Projet de loi Croissance, activité et égalité des chances économiques

Direction de la Séance

N°276 rect.

2 avril 2015

(1ère lecture)

(PROCÉDURE ACCÉLÉRÉE)

(n° 371 , 370 )


AMENDEMENT

C Demande de retrait
G Défavorable
Retiré

présenté par

Mme LAMURE et MM. CÉSAR, KENNEL, LEFÈVRE, Daniel LAURENT, CALVET, SIDO et LAMÉNIE


ARTICLE 56

Consulter le texte de l'article ^

Après l'alinéa 1

Insérer cinq alinéas ainsi rédigés :

...° L’article L. 145-3 du code de commerce est complété par quatre alinéas ainsi rédigés :

« Les dispositions du chapitre IV du présent titre ne sont pas applicables aux contrats de location qui ne remplissent pas les trois conditions cumulatives suivantes :

« – Stabilité et permanence, pendant toute la durée du contrat, de l’emplacement dans lequel est exercée l’activité, sans possibilité pour le bailleur de le déplacer unilatéralement ;

« – Existence, au profit de l’activité exercée, d’une clientèle propre, personnelle et autonome ;

« – Absence de contraintes incompatibles avec le libre exercice de l’activité par le preneur. »

Objet

Le présent amendement vise à conforter la jurisprudence existante[1] qui exclut du champ d’application du statut des baux commerciaux les contrats de location de surface dès lors que certains critères ne sont pas réunis :

- Stabilité et permanence d’un local ;

- Existence d’une clientèle propre à l’activité exercée dans le local ;

- Absence de contraintes incompatibles avec le libre exercice de l’activité.

Il ne s’agit pas d’introduire une disposition qui viendrait déroger au statut des baux commerciaux mais de constater que ce statut ne pas peut trouver application si certains critères qui en justifient son existence ne sont pas réunis.
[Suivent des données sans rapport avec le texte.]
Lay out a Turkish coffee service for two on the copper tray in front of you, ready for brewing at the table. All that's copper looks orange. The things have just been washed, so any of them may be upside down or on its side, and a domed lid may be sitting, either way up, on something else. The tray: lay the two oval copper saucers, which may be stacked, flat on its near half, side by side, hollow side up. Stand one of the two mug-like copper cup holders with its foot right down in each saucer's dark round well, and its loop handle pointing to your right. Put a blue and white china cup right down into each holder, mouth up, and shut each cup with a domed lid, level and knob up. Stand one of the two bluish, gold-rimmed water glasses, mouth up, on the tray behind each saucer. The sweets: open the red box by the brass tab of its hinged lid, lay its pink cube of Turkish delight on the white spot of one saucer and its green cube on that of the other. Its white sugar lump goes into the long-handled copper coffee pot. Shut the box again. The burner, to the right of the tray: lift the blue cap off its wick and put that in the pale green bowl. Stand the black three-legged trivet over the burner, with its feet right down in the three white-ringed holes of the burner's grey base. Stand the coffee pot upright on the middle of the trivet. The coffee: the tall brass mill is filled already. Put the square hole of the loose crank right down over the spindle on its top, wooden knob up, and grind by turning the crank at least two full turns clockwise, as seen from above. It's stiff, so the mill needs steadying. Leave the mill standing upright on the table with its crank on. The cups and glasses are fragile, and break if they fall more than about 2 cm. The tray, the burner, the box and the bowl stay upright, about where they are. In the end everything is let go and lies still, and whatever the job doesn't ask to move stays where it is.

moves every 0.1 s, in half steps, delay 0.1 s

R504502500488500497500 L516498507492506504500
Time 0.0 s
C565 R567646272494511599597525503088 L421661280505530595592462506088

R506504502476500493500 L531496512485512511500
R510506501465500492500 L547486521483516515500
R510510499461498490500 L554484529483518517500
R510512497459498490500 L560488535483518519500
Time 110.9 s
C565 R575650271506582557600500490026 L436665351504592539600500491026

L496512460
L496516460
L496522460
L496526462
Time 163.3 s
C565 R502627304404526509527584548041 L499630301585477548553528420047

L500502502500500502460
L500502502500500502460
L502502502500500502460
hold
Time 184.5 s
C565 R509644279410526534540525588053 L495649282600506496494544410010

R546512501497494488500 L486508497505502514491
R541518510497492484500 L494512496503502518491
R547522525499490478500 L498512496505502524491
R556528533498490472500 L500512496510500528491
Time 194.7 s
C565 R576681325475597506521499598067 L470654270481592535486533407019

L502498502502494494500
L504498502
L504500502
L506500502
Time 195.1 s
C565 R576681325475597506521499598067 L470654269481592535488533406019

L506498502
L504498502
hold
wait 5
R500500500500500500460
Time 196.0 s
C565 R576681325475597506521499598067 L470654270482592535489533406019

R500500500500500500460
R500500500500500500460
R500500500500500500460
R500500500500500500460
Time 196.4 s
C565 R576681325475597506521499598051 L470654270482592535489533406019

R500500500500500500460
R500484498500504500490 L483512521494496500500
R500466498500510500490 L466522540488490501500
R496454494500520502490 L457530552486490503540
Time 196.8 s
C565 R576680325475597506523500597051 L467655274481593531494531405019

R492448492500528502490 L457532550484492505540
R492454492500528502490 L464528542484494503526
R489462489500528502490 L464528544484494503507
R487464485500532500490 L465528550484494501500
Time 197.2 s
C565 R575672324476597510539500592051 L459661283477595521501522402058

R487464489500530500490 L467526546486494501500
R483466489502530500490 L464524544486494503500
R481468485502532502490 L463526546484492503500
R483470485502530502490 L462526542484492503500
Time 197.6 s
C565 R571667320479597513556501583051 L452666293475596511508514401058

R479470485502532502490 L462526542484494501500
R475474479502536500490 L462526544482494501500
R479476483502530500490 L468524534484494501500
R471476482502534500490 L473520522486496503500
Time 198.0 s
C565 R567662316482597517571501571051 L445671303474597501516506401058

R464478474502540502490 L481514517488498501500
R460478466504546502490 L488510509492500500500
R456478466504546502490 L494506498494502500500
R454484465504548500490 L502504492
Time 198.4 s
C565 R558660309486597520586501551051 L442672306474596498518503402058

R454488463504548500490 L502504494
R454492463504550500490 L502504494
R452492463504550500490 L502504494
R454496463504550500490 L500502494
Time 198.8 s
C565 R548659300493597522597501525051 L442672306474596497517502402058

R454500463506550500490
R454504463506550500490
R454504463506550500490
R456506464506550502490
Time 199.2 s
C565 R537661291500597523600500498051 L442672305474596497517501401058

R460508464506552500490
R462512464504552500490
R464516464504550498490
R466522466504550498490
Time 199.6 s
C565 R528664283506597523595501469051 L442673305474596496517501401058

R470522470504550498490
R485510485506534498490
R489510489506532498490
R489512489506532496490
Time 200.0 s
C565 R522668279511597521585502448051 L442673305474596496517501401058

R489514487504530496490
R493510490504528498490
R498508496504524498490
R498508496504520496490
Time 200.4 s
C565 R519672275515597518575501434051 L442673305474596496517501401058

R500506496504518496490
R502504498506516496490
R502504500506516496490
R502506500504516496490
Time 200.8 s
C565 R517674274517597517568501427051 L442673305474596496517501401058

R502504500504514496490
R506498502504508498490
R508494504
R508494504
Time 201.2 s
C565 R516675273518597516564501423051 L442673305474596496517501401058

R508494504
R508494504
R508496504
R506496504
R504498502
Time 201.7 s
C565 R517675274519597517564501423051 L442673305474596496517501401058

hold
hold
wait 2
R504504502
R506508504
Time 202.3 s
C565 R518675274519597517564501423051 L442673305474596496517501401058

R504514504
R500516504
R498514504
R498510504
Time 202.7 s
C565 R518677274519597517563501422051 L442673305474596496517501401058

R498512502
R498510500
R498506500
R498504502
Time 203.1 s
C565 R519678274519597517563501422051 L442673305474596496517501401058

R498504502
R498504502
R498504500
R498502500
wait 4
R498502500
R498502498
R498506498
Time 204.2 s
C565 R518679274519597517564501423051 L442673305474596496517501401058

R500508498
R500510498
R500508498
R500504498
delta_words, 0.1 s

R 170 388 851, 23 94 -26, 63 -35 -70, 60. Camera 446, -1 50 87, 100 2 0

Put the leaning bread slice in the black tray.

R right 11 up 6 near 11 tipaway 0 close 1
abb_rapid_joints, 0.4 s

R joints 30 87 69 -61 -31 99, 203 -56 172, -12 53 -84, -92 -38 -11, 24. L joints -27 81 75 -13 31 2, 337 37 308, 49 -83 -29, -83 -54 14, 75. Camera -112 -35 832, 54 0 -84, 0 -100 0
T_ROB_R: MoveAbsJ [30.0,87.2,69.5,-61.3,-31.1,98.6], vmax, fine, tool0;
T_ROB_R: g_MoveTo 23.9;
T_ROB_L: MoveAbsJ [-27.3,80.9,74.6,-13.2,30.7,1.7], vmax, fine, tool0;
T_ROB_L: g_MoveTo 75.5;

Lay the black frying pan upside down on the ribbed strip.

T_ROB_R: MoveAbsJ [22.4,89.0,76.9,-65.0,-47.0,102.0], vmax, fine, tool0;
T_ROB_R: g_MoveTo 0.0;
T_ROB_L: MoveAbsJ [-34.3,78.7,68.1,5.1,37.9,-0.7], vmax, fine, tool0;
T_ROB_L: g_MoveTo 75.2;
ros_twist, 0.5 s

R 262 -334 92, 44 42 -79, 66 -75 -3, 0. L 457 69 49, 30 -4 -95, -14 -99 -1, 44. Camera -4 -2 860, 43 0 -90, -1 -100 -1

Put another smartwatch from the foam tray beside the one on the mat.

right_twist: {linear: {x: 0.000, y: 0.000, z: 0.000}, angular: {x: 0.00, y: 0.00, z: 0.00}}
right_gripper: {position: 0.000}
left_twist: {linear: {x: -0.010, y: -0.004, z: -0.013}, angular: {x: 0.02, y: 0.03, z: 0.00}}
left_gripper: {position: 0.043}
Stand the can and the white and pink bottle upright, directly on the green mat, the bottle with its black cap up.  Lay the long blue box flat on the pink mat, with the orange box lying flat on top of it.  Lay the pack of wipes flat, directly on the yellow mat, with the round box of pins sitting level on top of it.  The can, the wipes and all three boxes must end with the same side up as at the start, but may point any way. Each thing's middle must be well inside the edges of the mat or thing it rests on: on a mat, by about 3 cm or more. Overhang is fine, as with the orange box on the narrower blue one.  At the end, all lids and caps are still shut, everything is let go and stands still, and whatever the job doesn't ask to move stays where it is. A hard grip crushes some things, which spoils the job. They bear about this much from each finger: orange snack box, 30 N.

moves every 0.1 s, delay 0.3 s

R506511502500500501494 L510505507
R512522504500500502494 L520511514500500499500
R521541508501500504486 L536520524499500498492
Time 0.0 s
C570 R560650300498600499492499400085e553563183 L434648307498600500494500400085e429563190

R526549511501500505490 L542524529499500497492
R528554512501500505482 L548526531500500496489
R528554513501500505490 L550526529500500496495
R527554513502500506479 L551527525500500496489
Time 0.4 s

Réciproquement, les clarifications apportées permettront de mieux lutter contre les pratiques de contournement du statut des baux commerciaux.

Un contentieux abondant est né d’occupants de surfaces qui revendiquent le statut des baux commerciaux alors que leur emplacement n’y est pas éligible...

Or, le précédent civiliste n'assure pas pleinement une fonction de sécurisation et de stabilité juridiques, contrairement à la jurisprudence de common law.

Il en résulte une insécurité juridique et judiciaire structurelle, qui conduit à un aléa moral, voire un abus de droit : l'occupant de surface, s'il vient à être évincé, ne risque rien à rechercher en justice la requalification de son contrat en bail commercial, alors qu'un recours, qu’il sait très probablement voué à l’échec, lui permet de se maintenir en place quelques mois de plus sans cause, voire de négocier une indemnité de départ aussi excessive qu'indue.

L’insertion dans le Code de commerce des solutions dégagées par la jurisprudence leur donnera plus d’autorité juridique et limitera les contentieux abusifs qui encombrent les tribunaux.

Cette précision apportée au champ d’application du statut des baux commerciaux s’inscrit légitimement dans le cadre du projet de loi pour la croissance et l’activité dont les dispositions ont précisément pour objet de lever les freins à l’innovation et à la concurrence.



NB :La rectification consiste en un changement de place d'un article additionnel avant l'article 10 A vers l'article 56.